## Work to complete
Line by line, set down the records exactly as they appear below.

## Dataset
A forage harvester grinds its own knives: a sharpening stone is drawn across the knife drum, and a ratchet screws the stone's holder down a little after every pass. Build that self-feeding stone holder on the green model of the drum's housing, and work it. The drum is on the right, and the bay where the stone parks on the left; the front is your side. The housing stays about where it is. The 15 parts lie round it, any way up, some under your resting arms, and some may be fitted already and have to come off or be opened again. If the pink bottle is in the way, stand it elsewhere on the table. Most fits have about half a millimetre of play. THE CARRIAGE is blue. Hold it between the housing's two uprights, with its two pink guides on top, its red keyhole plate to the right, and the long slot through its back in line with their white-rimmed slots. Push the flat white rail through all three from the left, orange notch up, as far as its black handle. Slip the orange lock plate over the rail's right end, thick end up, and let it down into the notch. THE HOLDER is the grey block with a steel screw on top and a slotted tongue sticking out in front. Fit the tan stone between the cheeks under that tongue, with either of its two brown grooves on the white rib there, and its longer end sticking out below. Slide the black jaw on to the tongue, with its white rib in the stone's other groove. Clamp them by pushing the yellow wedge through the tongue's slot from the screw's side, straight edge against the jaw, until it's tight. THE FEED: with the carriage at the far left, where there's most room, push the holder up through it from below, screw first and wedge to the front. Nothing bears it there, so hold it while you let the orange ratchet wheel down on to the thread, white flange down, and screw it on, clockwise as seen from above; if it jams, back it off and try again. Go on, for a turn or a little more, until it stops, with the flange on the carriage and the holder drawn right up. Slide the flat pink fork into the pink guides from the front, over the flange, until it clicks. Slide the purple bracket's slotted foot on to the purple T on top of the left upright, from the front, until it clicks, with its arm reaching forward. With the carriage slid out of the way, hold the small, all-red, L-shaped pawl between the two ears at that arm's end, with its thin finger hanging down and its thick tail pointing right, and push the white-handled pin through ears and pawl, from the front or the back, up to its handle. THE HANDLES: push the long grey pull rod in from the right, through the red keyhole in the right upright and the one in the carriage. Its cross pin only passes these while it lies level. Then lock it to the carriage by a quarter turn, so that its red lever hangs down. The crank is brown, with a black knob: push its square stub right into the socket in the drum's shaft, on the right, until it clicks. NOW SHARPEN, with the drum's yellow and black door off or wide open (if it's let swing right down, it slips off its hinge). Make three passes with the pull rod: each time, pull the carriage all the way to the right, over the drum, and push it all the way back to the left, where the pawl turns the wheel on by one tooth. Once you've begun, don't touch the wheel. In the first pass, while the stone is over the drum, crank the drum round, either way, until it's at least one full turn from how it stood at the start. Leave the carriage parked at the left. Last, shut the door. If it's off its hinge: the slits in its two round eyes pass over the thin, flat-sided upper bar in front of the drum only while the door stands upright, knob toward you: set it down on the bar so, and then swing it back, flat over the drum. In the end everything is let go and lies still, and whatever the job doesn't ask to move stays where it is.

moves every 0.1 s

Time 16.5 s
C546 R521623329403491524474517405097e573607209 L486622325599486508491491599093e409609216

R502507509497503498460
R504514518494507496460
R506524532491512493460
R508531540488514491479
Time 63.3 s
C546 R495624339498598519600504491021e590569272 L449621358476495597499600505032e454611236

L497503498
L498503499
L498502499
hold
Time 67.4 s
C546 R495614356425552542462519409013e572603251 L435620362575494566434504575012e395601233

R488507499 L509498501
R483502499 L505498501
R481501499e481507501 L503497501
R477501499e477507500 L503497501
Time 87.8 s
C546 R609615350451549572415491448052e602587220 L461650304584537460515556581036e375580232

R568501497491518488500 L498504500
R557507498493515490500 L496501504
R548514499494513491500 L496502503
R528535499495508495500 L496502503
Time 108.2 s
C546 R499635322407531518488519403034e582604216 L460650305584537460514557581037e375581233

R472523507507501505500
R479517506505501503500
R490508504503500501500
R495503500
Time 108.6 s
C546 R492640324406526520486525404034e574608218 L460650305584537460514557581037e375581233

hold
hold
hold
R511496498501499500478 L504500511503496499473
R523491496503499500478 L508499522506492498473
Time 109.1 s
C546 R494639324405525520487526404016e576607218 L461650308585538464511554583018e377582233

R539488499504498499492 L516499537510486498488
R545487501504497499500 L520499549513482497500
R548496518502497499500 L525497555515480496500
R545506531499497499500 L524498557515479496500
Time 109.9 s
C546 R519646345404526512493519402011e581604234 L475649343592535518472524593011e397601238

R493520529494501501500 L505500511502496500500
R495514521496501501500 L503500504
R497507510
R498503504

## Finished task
A forage harvester grinds its own knives: a sharpening stone is drawn across the knife drum, and a ratchet screws the stone's holder down a little after every pass. Build that self-feeding stone holder on the green model of the drum's housing, and work it. The drum is on the right, and the bay where the stone parks on the left; the front is your side. The housing stays about where it is. The 15 parts lie round it, any way up, some under your resting arms, and some may be fitted already and have to come off or be opened again. If the pink bottle is in the way, stand it elsewhere on the table. Most fits have about half a millimetre of play. THE CARRIAGE is blue. Hold it between the housing's two uprights, with its two pink guides on top, its red keyhole plate to the right, and the long slot through its back in line with their white-rimmed slots. Push the flat white rail through all three from the left, orange notch up, as far as its black handle. Slip the orange lock plate over the rail's right end, thick end up, and let it down into the notch. THE HOLDER is the grey block with a steel screw on top and a slotted tongue sticking out in front. Fit the tan stone between the cheeks under that tongue, with either of its two brown grooves on the white rib there, and its longer end sticking out below. Slide the black jaw on to the tongue, with its white rib in the stone's other groove. Clamp them by pushing the yellow wedge through the tongue's slot from the screw's side, straight edge against the jaw, until it's tight. THE FEED: with the carriage at the far left, where there's most room, push the holder up through it from below, screw first and wedge to the front. Nothing bears it there, so hold it while you let the orange ratchet wheel down on to the thread, white flange down, and screw it on, clockwise as seen from above; if it jams, back it off and try again. Go on, for a turn or a little more, until it stops, with the flange on the carriage and the holder drawn right up. Slide the flat pink fork into the pink guides from the front, over the flange, until it clicks. Slide the purple bracket's slotted foot on to the purple T on top of the left upright, from the front, until it clicks, with its arm reaching forward. With the carriage slid out of the way, hold the small, all-red, L-shaped pawl between the two ears at that arm's end, with its thin finger hanging down and its thick tail pointing right, and push the white-handled pin through ears and pawl, from the front or the back, up to its handle. THE HANDLES: push the long grey pull rod in from the right, through the red keyhole in the right upright and the one in the carriage. Its cross pin only passes these while it lies level. Then lock it to the carriage by a quarter turn, so that its red lever hangs down. The crank is brown, with a black knob: push its square stub right into the socket in the drum's shaft, on the right, until it clicks. NOW SHARPEN, with the drum's yellow and black door off or wide open (if it's let swing right down, it slips off its hinge). Make three passes with the pull rod: each time, pull the carriage all the way to the right, over the drum, and push it all the way back to the left, where the pawl turns the wheel on by one tooth. Once you've begun, don't touch the wheel. In the first pass, while the stone is over the drum, crank the drum round, either way, until it's at least one full turn from how it stood at the start. Leave the carriage parked at the left. Last, shut the door. If it's off its hinge: the slits in its two round eyes pass over the thin, flat-sided upper bar in front of the drum only while the door stands upright, knob toward you: set it down on the bar so, and then swing it back, flat over the drum. In the end everything is let go and lies still, and whatever the job doesn't ask to move stays where it is.

moves every 0.1 s

Time 16.5 s
C546 R521623329403491524474517405097e573607209 L486622325599486508491491599093e409609216

R502507509497503498460
R504514518494507496460
R506524532491512493460
R508531540488514491479
Time 63.3 s
C546 R495624339498598519600504491021e590569272 L449621358476495597499600505032e454611236

L497503498
L498503499
L498502499
hold
Time 67.4 s
C546 R495614356425552542462519409013e572603251 L435620362575494566434504575012e395601233

R488507499 L509498501
R483502499 L505498501
R481501499e481507501 L503497501
R477501499e477507500 L503497501
Time 87.8 s
C546 R609615350451549572415491448052e602587220 L461650304584537460515556581036e375580232

R568501497491518488500 L498504500
R557507498493515490500 L496501504
R548514499494513491500 L496502503
R528535499495508495500 L496502503
Time 108.2 s
C546 R499635322407531518488519403034e582604216 L460650305584537460514557581037e375581233

R472523507507501505500
R479517506505501503500
R490508504503500501500
R495503500
Time 108.6 s
C546 R492640324406526520486525404034e574608218 L460650305584537460514557581037e375581233

hold
hold
hold
R511496498501499500478 L504500511503496499473
R523491496503499500478 L508499522506492498473
Time 109.1 s
C546 R494639324405525520487526404016e576607218 L461650308585538464511554583018e377582233

R539488499504498499492 L516499537510486498488
R545487501504497499500 L520499549513482497500
R548496518502497499500 L525497555515480496500
R545506531499497499500 L524498557515479496500
Time 109.9 s
C546 R519646345404526512493519402011e581604234 L475649343592535518472524593011e397601238

R493520529494501501500 L505500511502496500500
R495514521496501501500 L503500504
R497507510
R498503504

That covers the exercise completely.